Optical characterization

The transmission spectra of the L-shaped metasurface were recorded by exciting the sample with a broadband light source (Energetiq EQ-99XFC LDLS, spectrum from 190 nm to 2100 nm) using a microscope from WiTec (alpha300 R-Confocal Raman Imaging). The incident light is focused on the sample surface by using a 50x objective (Zeiss NA=0.75) at normal incidence. A 50x objective (Zeiss NA=0.75) is placed at the back focal plane to collect transmitted light at normal direction. Then, the collected light is coupled to an optical fiber connected to the Ocean Optics Flame spectrometer for the visible region and to the Ocean Optics NIRQuest detector for the detection of the near-infrared (800 nm - 1600 nm) range. In the incident optical configuration, a neutral density filter with an optical density of 2 (AR-coated from Thorlabs) is placed in the beam path to reduce the beam intensity so the quarter-wave plate (Thorlabs, WR 650 nm - 1400 nm) and the polarizers (Thorlabs 500 nm - 1500 nm) do not over saturate.
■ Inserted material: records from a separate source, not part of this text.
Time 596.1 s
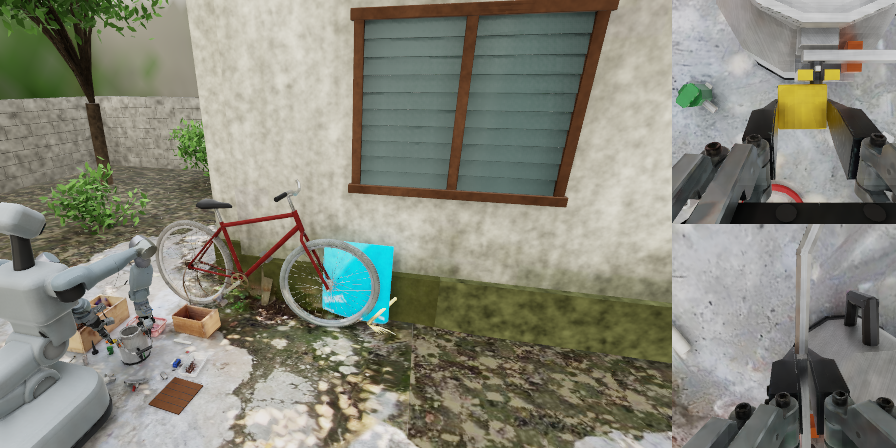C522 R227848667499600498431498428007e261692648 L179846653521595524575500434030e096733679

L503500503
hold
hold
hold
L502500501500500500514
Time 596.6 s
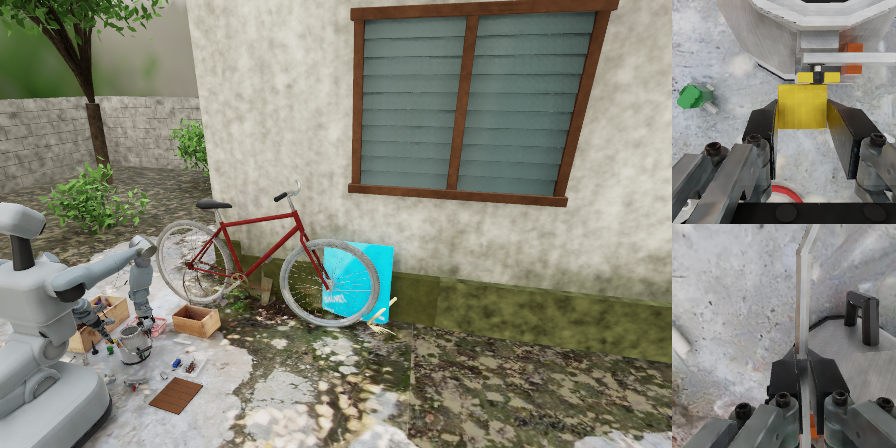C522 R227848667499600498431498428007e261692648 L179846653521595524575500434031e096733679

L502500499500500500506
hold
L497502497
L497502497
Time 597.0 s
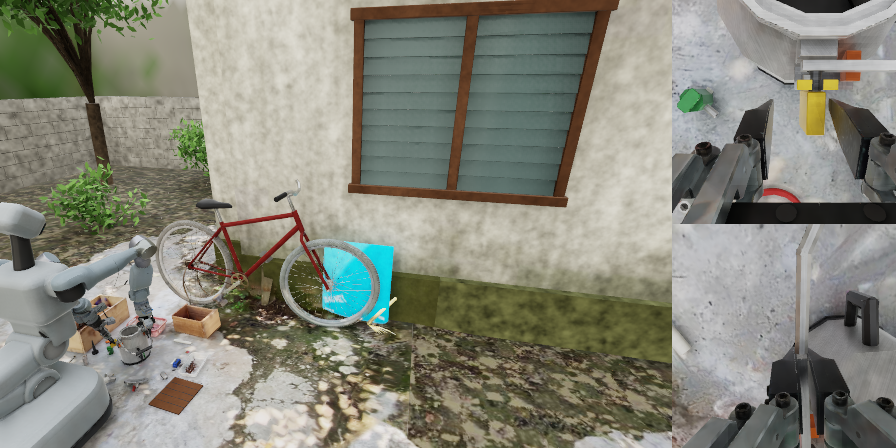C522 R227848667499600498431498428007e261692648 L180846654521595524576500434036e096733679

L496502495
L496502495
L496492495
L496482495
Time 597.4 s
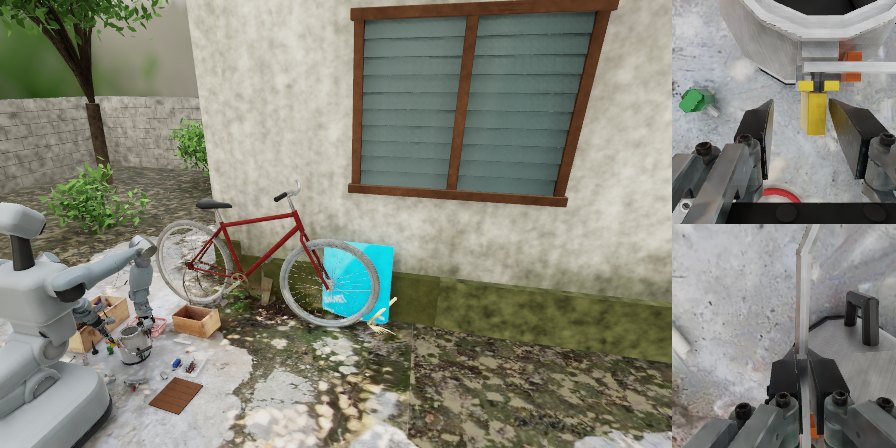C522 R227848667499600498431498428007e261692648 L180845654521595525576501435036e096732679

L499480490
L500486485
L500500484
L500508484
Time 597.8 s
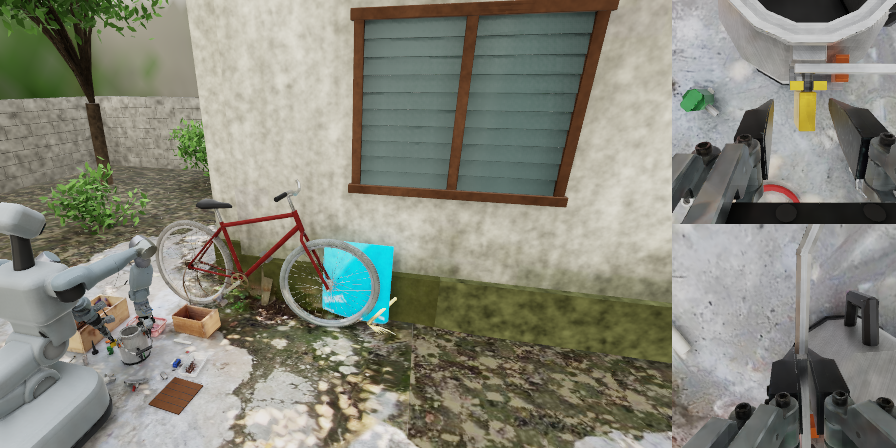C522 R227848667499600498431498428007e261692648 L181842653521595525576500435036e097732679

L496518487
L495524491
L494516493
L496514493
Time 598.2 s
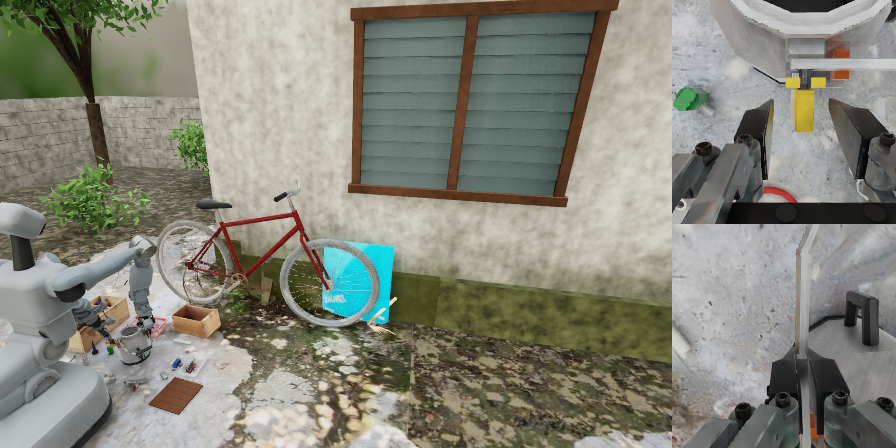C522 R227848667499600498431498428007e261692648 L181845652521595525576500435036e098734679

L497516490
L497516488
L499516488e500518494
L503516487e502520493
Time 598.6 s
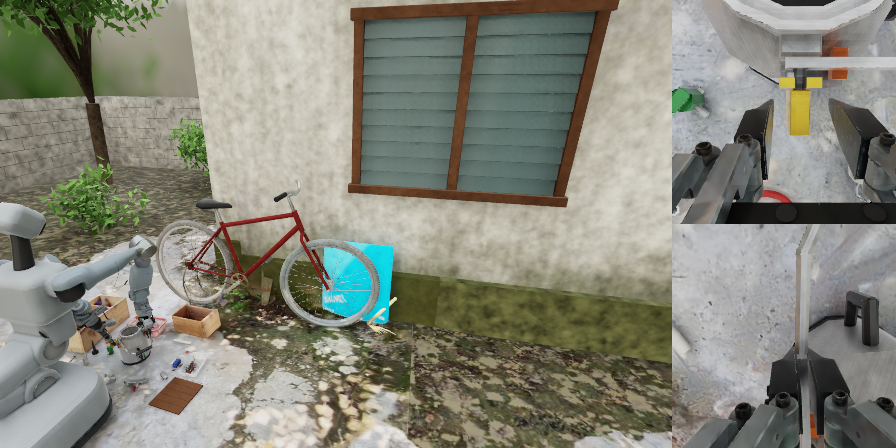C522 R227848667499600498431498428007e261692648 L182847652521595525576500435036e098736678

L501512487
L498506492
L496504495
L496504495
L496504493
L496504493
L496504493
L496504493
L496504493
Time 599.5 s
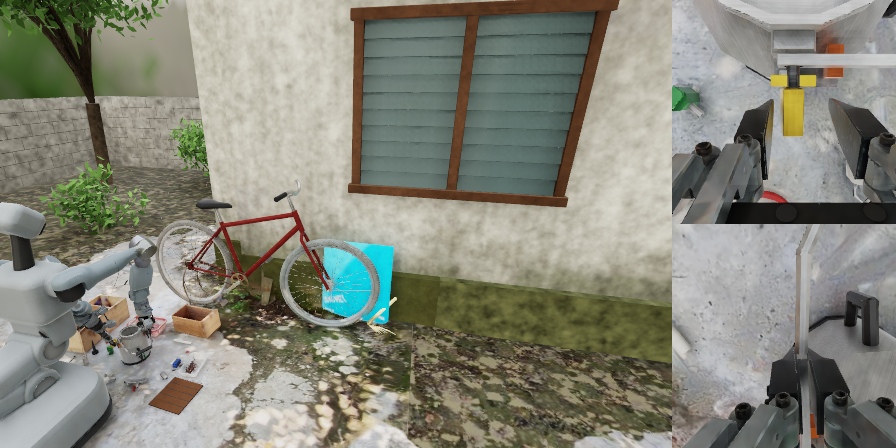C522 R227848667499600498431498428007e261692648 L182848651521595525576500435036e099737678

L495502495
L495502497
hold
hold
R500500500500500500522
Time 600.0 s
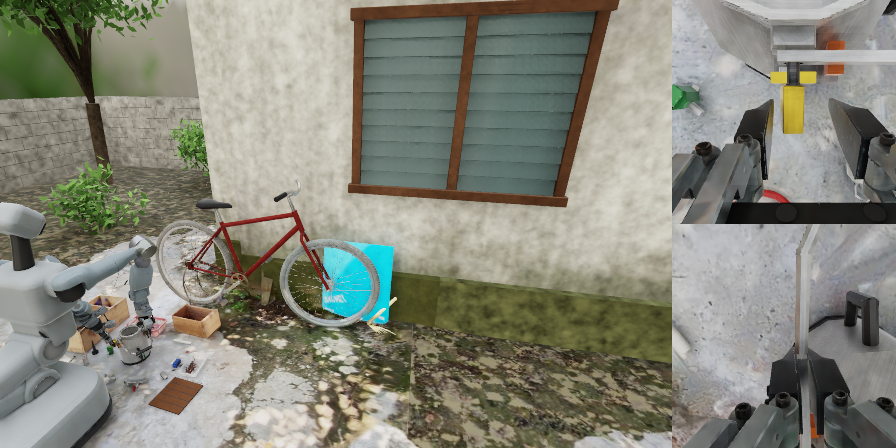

The measurements were performed as follows. The amplitude ratio of control to signal beams (referred as Camp) is defined as \({{C}}_{{{{{{{{\rm{amp}}}}}}}}}={E}_{y}/{E}_{x}=\sqrt{{I}_{y}/{I}_{x}}\). The ratio was created by passing the broadband excitation light through a polarizer with an angle θ with respect to the x-axis in sample geometry. The angle was selected using tanθ = Camp. For example, when an excitation beam is passed through a polarizer set at an angle (θ = \({\tan }^{-1}({E}_{{{{{{{{\rm{y}}}}}}}}}/{E}_{{{{{{{{\rm{x}}}}}}}}})\)) θ = 76 will yield to Camp = 4. The phase difference of ± π/2 was induced by passing the signal and control beams through a quarter-wave plate with the fast-axis first parallel to y-polarization and then to x-polarization for the two cases. After the sample, a second linear polarizer oriented along the x-axis is placed to remove the control beam before the detector. The utilized polarizers are from Thorlabs and have a working range of 550–1500 nm. Thus, a longpass filter with a cut-off wavelength of 550 nm from Thorlabs was inserted before the first polarizer to remove the lower wavelengths. Before each measurement, it was verified that the desired Camp is indeed produced by the setup. This was done by measuring the x- and y-polarized intensities of the reference beam separately by rotating the second linear polarizer when the beam was focused on the bare transparent glass substrate without any nanoantennas. The Camp values were then calculated from the measured intensities, and the polarizer angle θ was optimized accordingly. The measured Camp values show minor fluctuations across the spectra. The measurements for different Camp values (i.e. Camp = 1/2, 1, 2, 3, 4, 6) were performed in such a way that the reported Camp was optimized at the resonance wavelength of 800 nm.